沖縄振興開発金融公庫は17日、2016年度に融資した教育資金の利用者に関する調査報告書を公表した。教育資金の融資を受けている世帯年収200万円未満の平均教育費用が145・5万円で平均世帯年収を上回り、年収に占める教育費負担の割合が106%となった。年間の教育費を家計だけで捻出することが困難な状況が示された。
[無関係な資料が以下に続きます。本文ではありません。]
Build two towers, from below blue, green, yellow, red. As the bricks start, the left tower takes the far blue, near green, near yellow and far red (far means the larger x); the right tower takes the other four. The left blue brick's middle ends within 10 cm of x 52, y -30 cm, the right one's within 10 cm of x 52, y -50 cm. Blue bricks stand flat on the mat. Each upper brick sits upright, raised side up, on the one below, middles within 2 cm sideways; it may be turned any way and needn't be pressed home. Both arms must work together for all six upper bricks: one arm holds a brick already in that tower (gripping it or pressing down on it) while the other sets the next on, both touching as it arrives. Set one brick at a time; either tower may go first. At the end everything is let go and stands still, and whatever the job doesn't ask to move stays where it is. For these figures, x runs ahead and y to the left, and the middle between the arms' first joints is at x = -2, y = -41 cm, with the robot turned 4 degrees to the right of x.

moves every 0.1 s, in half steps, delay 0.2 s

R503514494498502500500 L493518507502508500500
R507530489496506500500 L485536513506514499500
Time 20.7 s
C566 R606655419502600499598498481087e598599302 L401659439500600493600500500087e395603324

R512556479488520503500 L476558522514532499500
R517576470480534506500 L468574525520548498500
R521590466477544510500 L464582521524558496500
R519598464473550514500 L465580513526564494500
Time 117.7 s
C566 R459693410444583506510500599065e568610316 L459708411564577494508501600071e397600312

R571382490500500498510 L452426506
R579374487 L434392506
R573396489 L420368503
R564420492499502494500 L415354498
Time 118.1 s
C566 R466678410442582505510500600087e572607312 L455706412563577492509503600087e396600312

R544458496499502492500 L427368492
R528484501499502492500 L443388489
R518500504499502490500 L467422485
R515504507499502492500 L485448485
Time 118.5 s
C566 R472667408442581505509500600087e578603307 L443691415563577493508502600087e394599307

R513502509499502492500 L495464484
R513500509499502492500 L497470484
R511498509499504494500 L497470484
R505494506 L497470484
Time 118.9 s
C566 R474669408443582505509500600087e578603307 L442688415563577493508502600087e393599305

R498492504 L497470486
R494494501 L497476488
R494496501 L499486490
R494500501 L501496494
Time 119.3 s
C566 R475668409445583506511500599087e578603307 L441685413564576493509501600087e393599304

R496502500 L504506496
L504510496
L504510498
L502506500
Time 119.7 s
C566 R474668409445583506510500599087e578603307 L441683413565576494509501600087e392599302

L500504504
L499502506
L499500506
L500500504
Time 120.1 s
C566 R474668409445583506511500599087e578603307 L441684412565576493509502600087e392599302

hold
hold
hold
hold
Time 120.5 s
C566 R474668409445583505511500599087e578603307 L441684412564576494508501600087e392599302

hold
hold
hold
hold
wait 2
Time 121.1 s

特に離島居住者は家賃などの住居費がかさみ、負担の割合が高くなる傾向もみられた。

 2年に1度まとめているもので、沖縄公庫が教育資金を直接貸し付けた2372件(うち離島居住者526件)を対象に調べた。

 利用者全体の平均世帯年収は400・9万円で、54・5%が世帯年収400万円未満。離島居住者の平均世帯年収は381・8万円で、52・7%が世帯年収400万円未満だった。

 入学金や交通費、住居費を含む初年度の入学費用は全県平均で152万円だった。離島居住者は住居費がかさみ、約30万円多い182・8万円だった。

 世帯年収に占める教育費の負担割合を年収別に見ると「200万円未満」は106%(離島居住者は115・9%)となった。「200万円以上400万円未満」でも51%(離島居住者は60・9%)と家計の厳しさが浮き彫りとなった。

 一方、世帯年収別に進学先を見ると、年収が高いほど県外への進学率が高くなる傾向も見られ、沖縄公庫は「年収が進路選択に影響を与えていることもうかがえる」とした。

 沖縄公庫の教育資金は借り入れ世帯の年収に上限を設ける一方で下限はないため、より厳しい世帯の利用が多いという。県内の進学率が上昇傾向にあることや、制度の拡充が進んでいることなどを背景に、同年度の利用件数、融資額はともに過去最高を更新した。